Prävention ist als Thema derzeit en vogue. Doch allzu oft wird es nur einseitig betrachtet und auf einen potenziellen oder vermeintlichen Risikofaktor reduziert. „Tatsächlich muss fast immer an vielen Stellschrauben gedreht werden, wenn eine aktive Prävention betrieben werden soll”, betonte Professor Dr. Karl-Ludwig Resch , Bad Elster, bei der 16. Aachener Diätetik Fortbildung.
Ganz besonders gilt dies im Hinblick auf die Herz- und Gefäßgesundheit. Es ist nach Resch keinesfalls gerechtfertigt, nur einen einzigen potenziellen Risikofaktor zu betrachten. Häufig geschieht dies in Bezug auf den Salzverzehr der Bevölkerung. Dieser Parameter wird zum Sündenbock für die Entwicklung einer Hypertonie hochgespielt. Es gibt gute, wissenschaftlich fundierte Untersuchungen, die eindeutig zeigen, dass ein hoher Blutdruck mit einer erhöhten Gefährdung für Herz-Kreislaufkomplikationen verbunden ist. Jedoch wurde ein solcher Zusammenhang für den in der Bevölkerung üblichen Salzverzehr nie dokumentiert.
„Es fehlen bis zum heutigen Tag Studiendaten, die nachweisen, dass der durchschnittliche Salzverzehr in der gesunden Bevölkerung der Entwicklung eines Bluthochdrucks Vorschub leistet oder gar mit einem erhöhten Herz-Kreislaufrisiko verbunden ist”, monierte Resch in Aachen. „Erst recht fehlen Belege dafür, dass durch eine Einschränkung des Salzverzehrs die Rate an Herz-Kreislaufkomplikationen oder gar an Todesfällen gesenkt werden könnte, wie immer wieder zu lesen ist”.
Wie abstrus die gebetsmühlenhaft wiederholte Behauptung ist, durch eine Restriktion der Salzaufnahme ließen sich zehn Prozent der kardiovaskulären Todesfälle verhindern, zeigt nach Resch eine einfache Rechnung: Tatsächlich bewirkt eine drastische Beschränkung der Kochsalzzufuhr den vorliegenden Daten zufolge bestenfalls eine Blutdrucksenkung um 2 bis 3 mmHg. „Würden wie behauptet durch diese marginale Reduktion zehn Prozent der Todesfälle verhindert, so ließen sich hochgerechnet durch den konsequenten Einsatz blutdrucksenkender Medikamente, bei denen, durch viele Studien belegt, typischerweise eine Senkung des Blutdrucks um 20 bis 30 mmHg erzielt wird, rund 200 Prozent aller kardiovaskulären Todesfälle vermeiden”, so Resch. Das Beispiel zeigt nach seinen Worten, dass es sich um eine Milchmädchen-Rechnung ohne jegliche wissenschaftliche Relevanz handelt.
Statt dogmatisch einen Faktor der Lebensführung aufs Korn zu nehmen und davon abgeleitet Ernährungsverbote auszusprechen, wie es im vergangenen Jahrhundert üblich war, ist in der modernen Medizin laut Resch ein umfassendes Risikofaktoren-Konzept gefragt. Dabei sollte man sich, so die Worte des Mediziners, primär auf die Risikofaktoren konzentrieren, deren Bedeutung für die Entwicklung von Herzinfarkt und Schlaganfall außer Zweifel steht.
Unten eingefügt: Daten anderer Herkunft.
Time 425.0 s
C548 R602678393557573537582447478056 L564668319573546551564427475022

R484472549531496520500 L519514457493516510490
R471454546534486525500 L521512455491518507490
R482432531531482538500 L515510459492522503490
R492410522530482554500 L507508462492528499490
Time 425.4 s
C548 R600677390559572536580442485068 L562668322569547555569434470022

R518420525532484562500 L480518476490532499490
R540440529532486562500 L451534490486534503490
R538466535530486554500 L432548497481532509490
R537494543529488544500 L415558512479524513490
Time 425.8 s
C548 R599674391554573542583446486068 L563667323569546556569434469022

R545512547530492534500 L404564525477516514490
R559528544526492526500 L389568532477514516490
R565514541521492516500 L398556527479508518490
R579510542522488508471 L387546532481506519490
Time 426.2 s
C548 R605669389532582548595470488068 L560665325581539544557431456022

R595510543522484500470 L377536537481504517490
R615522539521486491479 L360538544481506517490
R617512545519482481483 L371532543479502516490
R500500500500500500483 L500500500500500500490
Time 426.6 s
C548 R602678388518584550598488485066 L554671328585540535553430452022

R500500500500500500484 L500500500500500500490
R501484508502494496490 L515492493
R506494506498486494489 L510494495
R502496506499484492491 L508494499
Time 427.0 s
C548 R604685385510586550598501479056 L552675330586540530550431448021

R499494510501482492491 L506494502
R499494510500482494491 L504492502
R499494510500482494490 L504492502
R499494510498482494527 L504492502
Dazu gehören das Übergewicht und vor allem die Adipositas, eine allgemein ungesunde Ernährung mit hohem Verzehr tierischer Fette, das Rauchen, der Bluthochdruck, ein erhöhter Cholesterinspiegel und zu wenig körperliche Aktivität sowie hohe Stressbelastungen in Beruf und Familie.
„Wir brauchen keinen dogmatischen Kampf gegen einzelne Risikofaktoren, sondern ein Programm zur Gesunderhaltung”, so die Forderung des Mediziners. Dazu sollte neben einer allgemein gesunden Ernährung ein gutes körperliches Training gehören, das Achten auf ein normales Körpergewicht, der Rauchverzicht und ein adäquates Stressmanagement.
Die Empfehlungen zur Beschränkung der Kochsalzaufnahme sind vor diesem Hintergrund zudem nicht unproblematisch: „Wir wissen aus gut konzipierten wissenschaftlichen Studien, dass unter der salzarmen Kost Stresshormone wie das Adrenalin und das Noradrenalin im Blut massiv ansteigen und dass auch die Blutfettspiegel ungünstig verändert werden”, so Resch. Unklar ist nach seiner Darstellung, ob nicht eine so isolierte Maßnahme letztlich sogar negative Konsequenzen auf die Herzgesundheit hat und die Gefahr von Herz-Kreislaufkomplikationen sogar noch steigert.